Nereus is classified as a potentially hazardous asteroid (PHA), due to both its absolute magnitude (H ≤ 22) and its minimum orbit intersection distance (MOID ≤ 0.05 AU). Nereus makes seven approaches to Earth of less than 5 million km between 1900 and 2100. The closest will be on 14 February 2060, at 1.2 million km. The next close approach is on 11 December 2021, when it will be 3.9 million km away. During the 2021 approach it will peak around apparent magnitude 12.6. Its orbital period of 1.82 yr also puts it somewhat near a 2:1 orbital resonance with Earth, which means that an approximately 4-year mission could depart for and return from the asteroid on relatively near passes to the Earth. The asteroid is classified as E-type, so it could be potentially associated with aubrite meteorites (enstatite achondrites).

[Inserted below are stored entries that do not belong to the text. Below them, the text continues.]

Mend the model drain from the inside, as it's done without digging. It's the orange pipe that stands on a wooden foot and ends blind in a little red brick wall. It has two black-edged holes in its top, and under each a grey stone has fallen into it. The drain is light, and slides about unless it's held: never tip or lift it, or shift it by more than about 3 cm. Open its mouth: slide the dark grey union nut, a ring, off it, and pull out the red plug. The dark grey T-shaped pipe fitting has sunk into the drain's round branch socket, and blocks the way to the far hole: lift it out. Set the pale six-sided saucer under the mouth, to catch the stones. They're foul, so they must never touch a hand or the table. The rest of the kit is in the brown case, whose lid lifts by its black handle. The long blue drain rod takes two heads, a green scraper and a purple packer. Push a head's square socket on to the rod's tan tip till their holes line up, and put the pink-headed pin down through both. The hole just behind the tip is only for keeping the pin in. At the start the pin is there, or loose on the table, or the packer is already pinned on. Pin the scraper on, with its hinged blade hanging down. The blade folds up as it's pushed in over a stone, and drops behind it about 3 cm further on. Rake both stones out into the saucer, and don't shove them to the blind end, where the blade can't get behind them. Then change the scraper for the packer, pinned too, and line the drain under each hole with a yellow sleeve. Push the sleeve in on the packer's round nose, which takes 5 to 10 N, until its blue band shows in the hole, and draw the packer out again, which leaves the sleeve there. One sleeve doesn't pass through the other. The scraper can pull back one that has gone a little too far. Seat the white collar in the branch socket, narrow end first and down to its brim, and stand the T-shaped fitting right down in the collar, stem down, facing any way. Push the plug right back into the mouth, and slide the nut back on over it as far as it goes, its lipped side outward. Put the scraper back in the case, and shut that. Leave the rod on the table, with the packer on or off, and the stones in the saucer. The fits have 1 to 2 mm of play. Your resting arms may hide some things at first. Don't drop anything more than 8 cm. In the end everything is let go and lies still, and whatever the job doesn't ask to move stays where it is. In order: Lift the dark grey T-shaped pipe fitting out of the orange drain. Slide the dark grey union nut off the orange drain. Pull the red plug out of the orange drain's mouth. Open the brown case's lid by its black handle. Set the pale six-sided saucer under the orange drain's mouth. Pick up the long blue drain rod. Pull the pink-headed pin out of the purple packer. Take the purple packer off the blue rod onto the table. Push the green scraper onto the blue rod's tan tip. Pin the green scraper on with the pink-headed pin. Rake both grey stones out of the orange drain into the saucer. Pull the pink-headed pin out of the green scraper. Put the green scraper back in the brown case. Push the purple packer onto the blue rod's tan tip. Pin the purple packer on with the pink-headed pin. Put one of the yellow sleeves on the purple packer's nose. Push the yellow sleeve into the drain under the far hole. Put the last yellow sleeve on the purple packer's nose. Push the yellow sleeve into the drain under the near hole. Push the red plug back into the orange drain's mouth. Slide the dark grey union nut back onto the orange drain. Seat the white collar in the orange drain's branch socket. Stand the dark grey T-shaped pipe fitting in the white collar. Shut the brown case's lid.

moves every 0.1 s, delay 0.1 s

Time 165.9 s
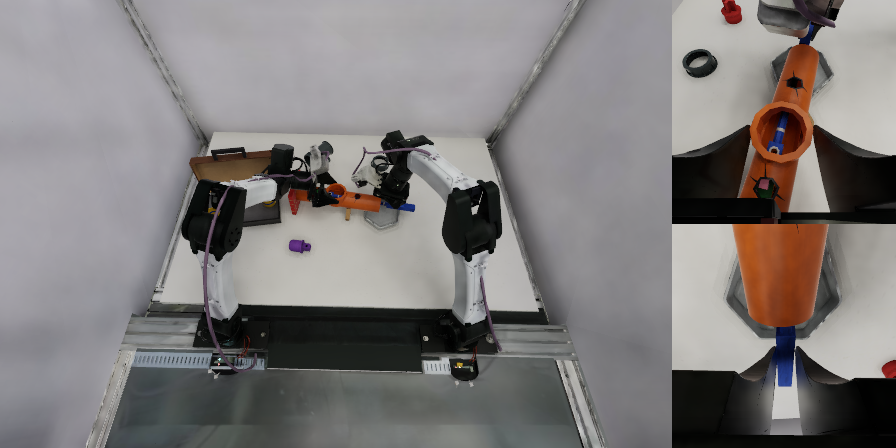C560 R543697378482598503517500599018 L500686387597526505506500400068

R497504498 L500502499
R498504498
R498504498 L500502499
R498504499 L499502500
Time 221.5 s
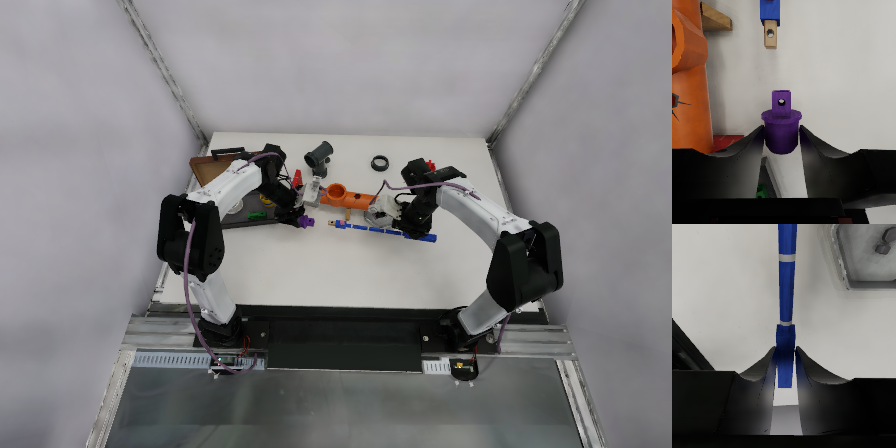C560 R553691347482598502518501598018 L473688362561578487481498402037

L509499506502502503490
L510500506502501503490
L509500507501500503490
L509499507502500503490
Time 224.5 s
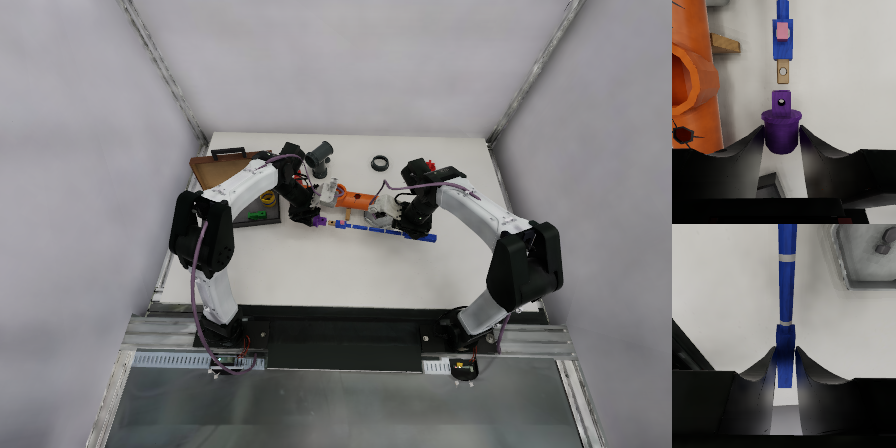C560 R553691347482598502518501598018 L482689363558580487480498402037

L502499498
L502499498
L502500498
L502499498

Nereus was proposed for visitation by both the private Near Earth Asteroid Prospector (NEAP) probe, and the Japanese sample return mission Hayabusa. However, the NEAP probe was not realized, and the Hayabusa's launch was delayed by 10 months and the probe had to be redirected to 25143 Itokawa. 4660 Nereus was considered as a flyby target of the NEAR robotic spacecraft mission. NEAR was eventually launched, but visited 253 Mathilde and 433 Eros.

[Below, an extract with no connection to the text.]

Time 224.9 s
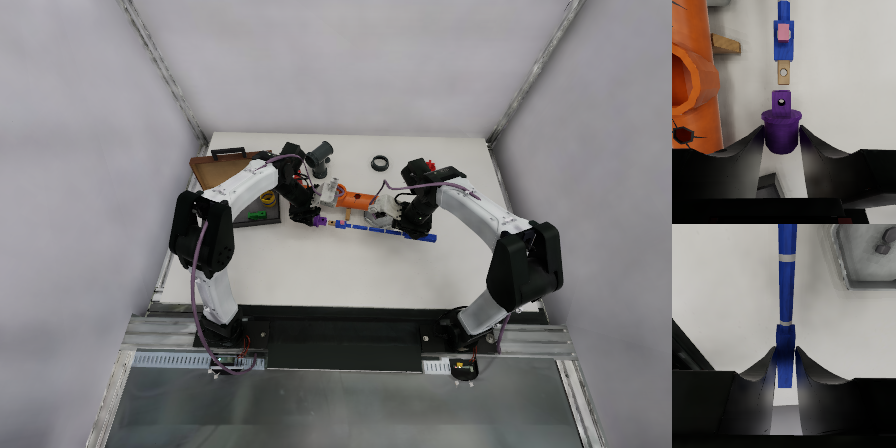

Nereus has a generally ellipsoidal shape with dimensions of 510 m × 330 m × 241 m. On the ends of its longest axis, one end appears narrower and rounder than the other, larger end, making it more of an egg shape. The larger end also appears to have a flatter region on one side of it. Nereus rotates about an axis roughly perpendicular to its longest axis much like a silver spoon spinning on a table.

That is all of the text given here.